DeFiのTVL(預かり資産総額)の推移を見ても、現在は432億ドルで1週間前の470億ドルから減少はしているものの、歴史的には大きな下落幅とは言えない状況だ。

また、Token Terminalによると、DeFiにおけるDEXセクターとデリバティブセクターの取引量は過去24時間でそれぞれ160%と210%のプラスを記録。dYdXとUniswapのドミナンスが64.4%と56.3%だった。

裁判にかかる時間もそうだが、DeFiやDEX、DAOの普及には時間がかかる。長期的な視野を持つ必要が大事だろう。アントニオも言うようにDeFiは、人々の人々による人々のためによる金融サービスだ。クリプトの本質的な価値を忘れずに、価値観を共有する仲間と一致団結し、一歩一歩進んでいきたい。

注目のDAOプロポーザル

  • 📝 Uniswap ARBトークンの使い方でコミュニティに提案を出すよう要求(RFP)| Request for Proposals - ARB Distribution 

    • 先月、Uniswap FoundationはArbitrumから受け取った4.4M ARBの助成金分配の最適な活用方法についてのRFP(提案要求)を提出した。

    • 投稿では、2週間の提案期間が設けられ、チームや個人がアロケーションからの長期的な価値を生み出すアイデアや方法を提出できるようになった。

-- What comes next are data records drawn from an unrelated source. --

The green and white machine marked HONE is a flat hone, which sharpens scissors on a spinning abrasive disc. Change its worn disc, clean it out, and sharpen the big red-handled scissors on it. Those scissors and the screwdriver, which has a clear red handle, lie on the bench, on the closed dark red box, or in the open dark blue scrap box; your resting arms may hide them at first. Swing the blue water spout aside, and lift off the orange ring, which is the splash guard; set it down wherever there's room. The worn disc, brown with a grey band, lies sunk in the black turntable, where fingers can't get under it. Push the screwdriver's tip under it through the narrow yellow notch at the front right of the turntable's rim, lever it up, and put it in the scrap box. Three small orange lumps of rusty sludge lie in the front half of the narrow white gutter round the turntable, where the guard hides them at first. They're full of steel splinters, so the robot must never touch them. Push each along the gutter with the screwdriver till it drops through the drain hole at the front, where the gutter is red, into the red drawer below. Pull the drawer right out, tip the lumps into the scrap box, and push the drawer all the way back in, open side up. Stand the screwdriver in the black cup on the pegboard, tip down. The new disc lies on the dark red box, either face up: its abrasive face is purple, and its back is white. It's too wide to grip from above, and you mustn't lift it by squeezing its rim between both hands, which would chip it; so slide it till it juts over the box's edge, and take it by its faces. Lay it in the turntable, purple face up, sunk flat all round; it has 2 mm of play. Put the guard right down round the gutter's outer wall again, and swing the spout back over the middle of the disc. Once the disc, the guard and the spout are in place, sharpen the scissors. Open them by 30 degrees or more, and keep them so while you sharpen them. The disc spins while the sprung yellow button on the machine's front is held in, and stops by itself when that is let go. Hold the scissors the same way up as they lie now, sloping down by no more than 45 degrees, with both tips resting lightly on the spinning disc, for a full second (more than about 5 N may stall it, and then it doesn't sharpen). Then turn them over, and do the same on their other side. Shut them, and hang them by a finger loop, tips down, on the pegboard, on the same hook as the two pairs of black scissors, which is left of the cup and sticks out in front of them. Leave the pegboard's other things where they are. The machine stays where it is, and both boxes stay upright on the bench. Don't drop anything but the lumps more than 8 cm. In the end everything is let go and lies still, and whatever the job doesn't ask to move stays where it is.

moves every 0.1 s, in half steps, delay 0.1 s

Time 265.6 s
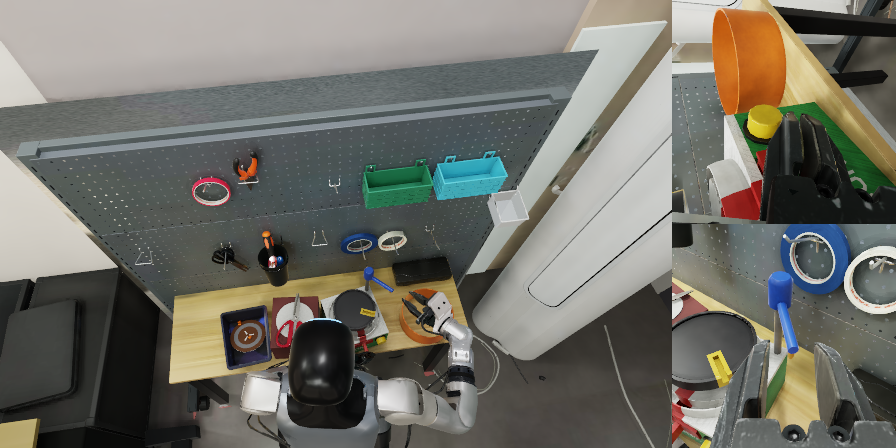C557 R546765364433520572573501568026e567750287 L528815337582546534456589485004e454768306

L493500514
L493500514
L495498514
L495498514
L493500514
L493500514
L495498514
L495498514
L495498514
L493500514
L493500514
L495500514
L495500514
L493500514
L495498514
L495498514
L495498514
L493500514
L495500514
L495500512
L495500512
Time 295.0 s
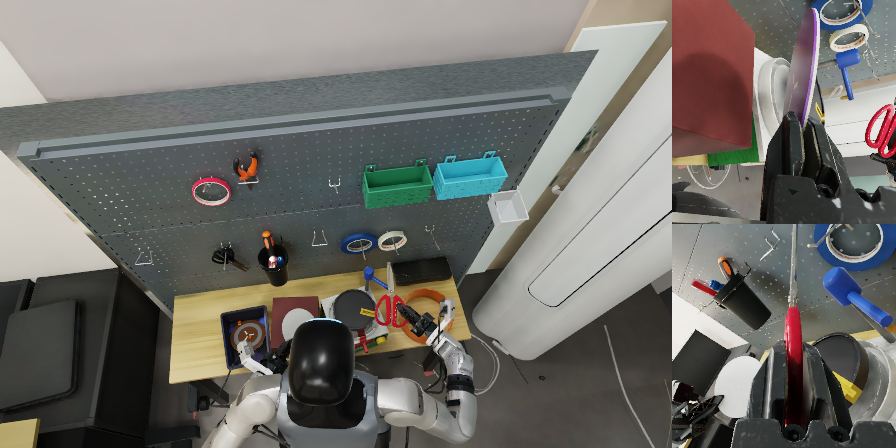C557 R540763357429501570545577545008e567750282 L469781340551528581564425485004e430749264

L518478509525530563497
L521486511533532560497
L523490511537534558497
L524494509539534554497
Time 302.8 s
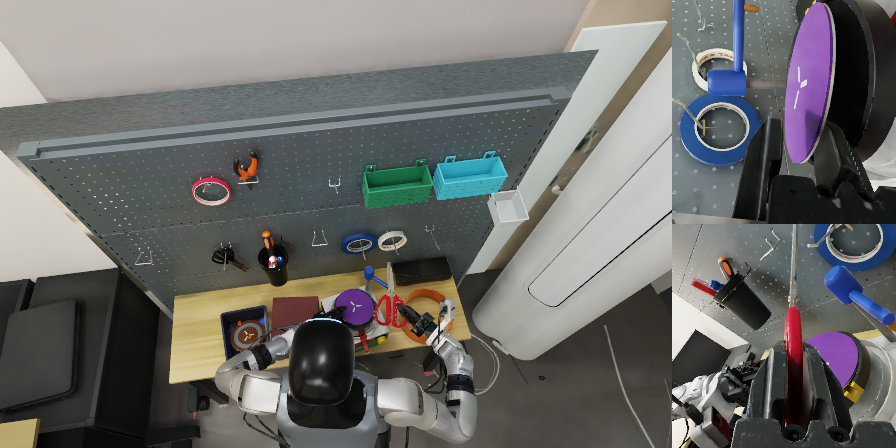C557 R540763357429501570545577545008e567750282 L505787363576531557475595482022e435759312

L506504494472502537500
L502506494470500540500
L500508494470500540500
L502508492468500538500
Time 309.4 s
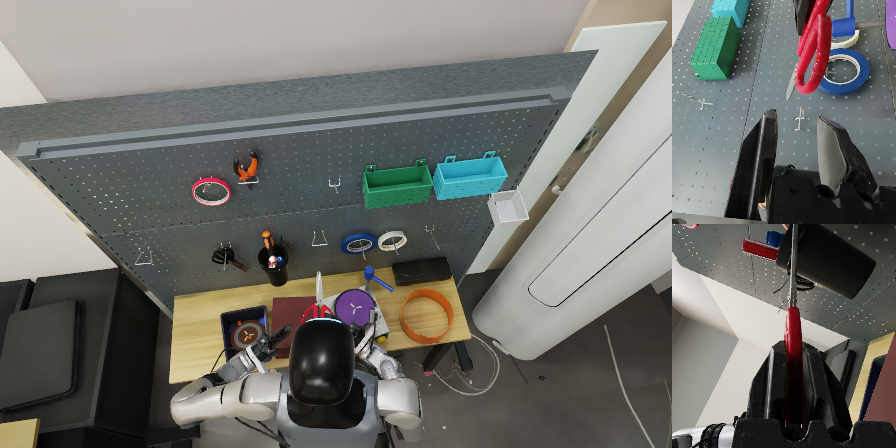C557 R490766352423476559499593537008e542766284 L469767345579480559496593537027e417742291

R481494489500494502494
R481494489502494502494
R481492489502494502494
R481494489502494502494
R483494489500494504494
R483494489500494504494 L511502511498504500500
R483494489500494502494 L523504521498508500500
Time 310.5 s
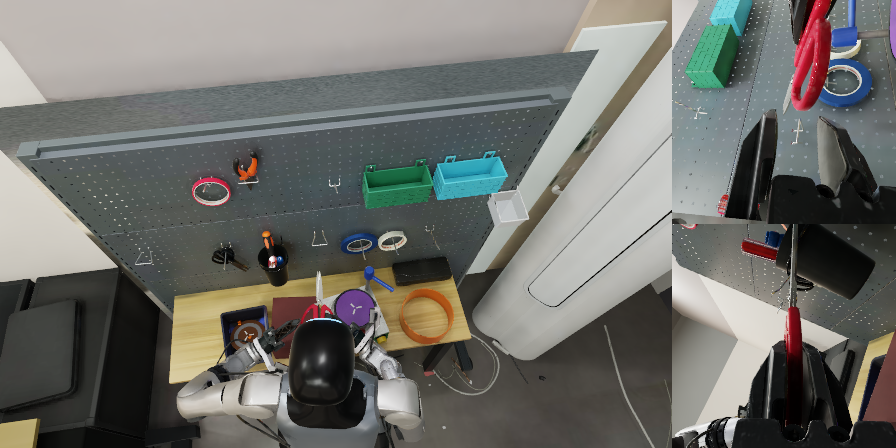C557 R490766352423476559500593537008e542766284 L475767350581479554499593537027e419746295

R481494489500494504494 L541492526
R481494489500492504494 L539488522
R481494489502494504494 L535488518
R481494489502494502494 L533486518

    • 提出された提案は、Gauntlet、Alastor、Flashstake、LI.FI、DefiEdge、Uniswap Foundation自体などのチームによって行われた。

    • これらの提案は、コミュニティのフィードバックに基づいて改善され、その後、投票のための一時的なチェックフェーズに進む予定。

      ✅ 投票開始: 未定
      ⏰ 投票終了: 未定
      ⚡ 投票: 未定
      💬 議論:https://gov.uniswap.org/t/request-for-proposals-arb-distribution/21287/1
      ✍ 提案者: eek637

  • 📝 Aave 独自ステーブルコインGHOに関する最終提案 | ARFC: GHO Mainnet Launch

    • Aaveコミュニティで独自のステーブルコインの導入が提案されている。

    • GHOはファシリテータという概念を導入し、これにより特定のバケットサイズまでGHOトークンを生成(または破壊)することを可能にする。

    • 初期のファシリテータとして、Aave V3 Ethereum FacilitatorとFlashMinter Facilitatorを使用する。

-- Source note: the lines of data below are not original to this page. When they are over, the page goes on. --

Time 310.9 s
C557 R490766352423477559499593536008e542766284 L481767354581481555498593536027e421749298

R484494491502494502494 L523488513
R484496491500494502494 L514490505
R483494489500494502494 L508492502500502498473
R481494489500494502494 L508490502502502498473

    • Aave DAOが本提案が通れば、GHOはEthereumで稼働する。

    • GHOの導入はAaveプロトコル上でのステーブルコインの借入れをより魅力的なものにし、Aave DAOの収益を増加させる。

    • DAOは必要に応じてGHOの利率を変更する能力も持つようになる。

    • GHOの導入後には、マルチチェーン戦略がコミュニティに提案される予定。

      ✅ 投票開始: 未定
      ⏰ 投票終了: 未定
      ⚡ 投票: 未定
      💬 議論:https://governance.aave.com/t/arfc-gho-mainnet-launch/13574/1
      ✍ 提案者: AaveCompanies

  • 📝 ApeCoin DAO フォーラム貢献者に1万APEエアドロを提案 | Airdrop/Claim For Year 1 Forum Contributors (10k $APE each)

    • ApeCoinフォーラムの常連ユーザー、0xSwordが、ApeCoinの開発と成功に大きく貢献した約200人のアクティブなフォーラム参加者への10,000 ApeCoinの配布を提案している。

    • エアドロップの資格は、フォーラムでレベル2のユーザーランクを獲得するなど、特定の基準によって決定される。

    • 提案の目的は、DAOコミュニティの献身的な貢献者を認識し報酬を提供し、所属意識と継続的なエンゲージメントへの動機付けを促すこと。

    • エアドロップの全体的なコストは、スマートコントラクトの作成とクレームメカニズムの立ち上げを含めて、およそ210万ApeCoinと推定される。

    • 議論は活発で充実しており、この提案は最終的にSnapshot投票に進む可能性がある。

      ✅ 投票開始: 未定
      ⏰ 投票終了: 未定
      ⚡ 投票: 未定
      💬 議論:https://forum.apecoin.com/t/airdrop-claim-for-year-1-forum-contributors-10k-ape-each/13356/1 
      ✍ 提案者: AaveCompanies

  • 📝 HOP シビル攻撃ハンターに対する報酬としてエアドロップを提案 | HOP Airdrop Sybil Hunter Distribution

話題のTweet

Then we win. 
ガンジーの名言ですね。
「最初に彼等は無視し、次に笑い、そして戦いを挑んでくるだろう。そうして我々は勝つのだ。」

トレジャリーデータ

DeepDAOによると、6月12日時点でDAOトレジャリーの総額は183億ドルと前週比で42億ドル下落した。内訳は、流動性のある資産(Liquid)が159億ドル、権利が確定していない資産(Vesting)が25億ドルだった。 ガバナンストークン保有者は680万人で、アクティブDAOユーザーは240万人だった。